Though quantum computers remain years away from practical application, researchers are making steady strides toward making them useful. Last week they announced an impressive advance against subatomic decay that renders most quantum computers unsuitable for anything other than research purposes.
Many companies are exploring how QCs can accelerate chemical reactions involved with drug development, while also exploring how they may enhance AI/ML systems, optimize factory floors/global supply chains/or model financial data.
1. Quantum entanglement
Scientists continue their search for an accessible quantum computer, with every new breakthrough bringing them one step closer. Recent successes could address two of the key hurdles – creating more qubits and decreasing errors.
Quantum computers differ from conventional ones in that their core units, known as qubits, can exist in various states rather than just binary 1 and 0. This allows them to perform complex calculations much more rapidly.
However, their quantum properties also make them challenging to develop and operate. Time-based errors can significantly interfere with computations, leading to failure. IBM claims they have found ways to manage such errors that could eventually be applied to larger quantum processors for reliability gains that outstrip classical ones – this process is known as discovery error mitigation.
2. Quantum error correction
Researchers have developed techniques to reduce errors in quantum computing, which uses qubits to store and process information. But an error-free quantum computer remains years or decades away.
However, several large companies and start-ups are making steady strides toward creating an effective quantum computer. Some, such as Helsinki-based Algorithmiq, claim they will demonstrate tangible advances in drug discovery and materials science within five years.
Other experts are focused on improving error correction, or the process of reducing the probability of incorrect measurements to zero by running quantum computation multiple times. Strategies include averaging, resampling and noise extrapolation (running multiple quantum computations with artificially variable noise levels and comparing results to find which one produces optimal results). All of these techniques could bring us one step closer towards quantum supremacy (when quantum computers can complete tasks that classical computers cannot in a realistic time frame).
3. Quantum memory
Google’s claim that quantum computing had cleared a major hurdle is hard to ignore; their evidence for their claims came in the form of an impressive demonstration involving a 54-qubit machine simulating molecular-level quantum mechanics.

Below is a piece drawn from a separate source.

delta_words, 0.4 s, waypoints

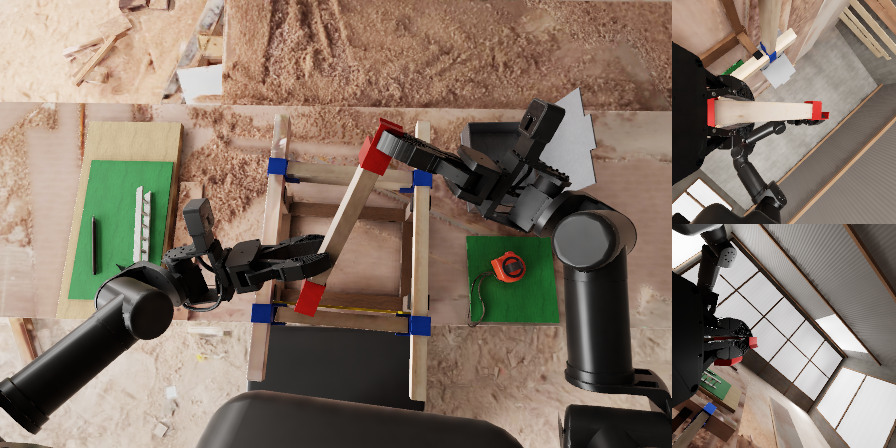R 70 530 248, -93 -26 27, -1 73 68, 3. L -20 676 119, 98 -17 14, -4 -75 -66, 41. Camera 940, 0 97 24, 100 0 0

Such simulations are an integral step towards creating quantum computers of our dreams, capable of performing tasks that conventional machines cannot. Scaling up the number of qubits (the units of information used in quantum computers) remains one of the key challenges to achieving this dream.
Scientists at Spain’s ICFO-Institut de Ciencies Fotoniques may have developed a breakthrough quantum memory technology that may assist with this goal. Their integrated quantum memory can store quantum states three orders of magnitude longer than was previously possible, and can even be used as part of a quantum repeater to allow data transmission over long distances – something vitally important since quantum communications rely on sharing entangled photons among distant parties.
4. Quantum algorithms
Quantum computers outperform classical computers in terms of speed. While both types operate using binary information (heads or tails), quantum computers take advantage of quantum computing’s unique properties for speed. Therefore, any algorithm designed for them must take full advantage of them to produce significant speed increases.
Thankfully, several powerful algorithms for quantum computing already exist, such as Shor’s algorithm for factoring and Grover’s algorithm which improves how computers search large unstructured databases or unordered lists.
While these quantum algorithms remain experimental, they provide a glimpse of quantum computing’s promise. As this technology matures further, it will likely enhance AI applications such as creating unhackable keys for cybersecurity or speeding up mapping genomes to reference DNA sequences to search for genes associated with cardiovascular disease or diabetes – opening the way to transformative new medical treatments as well as genomic technologies that aid understanding microbiology in new ways that would have previously been impossible.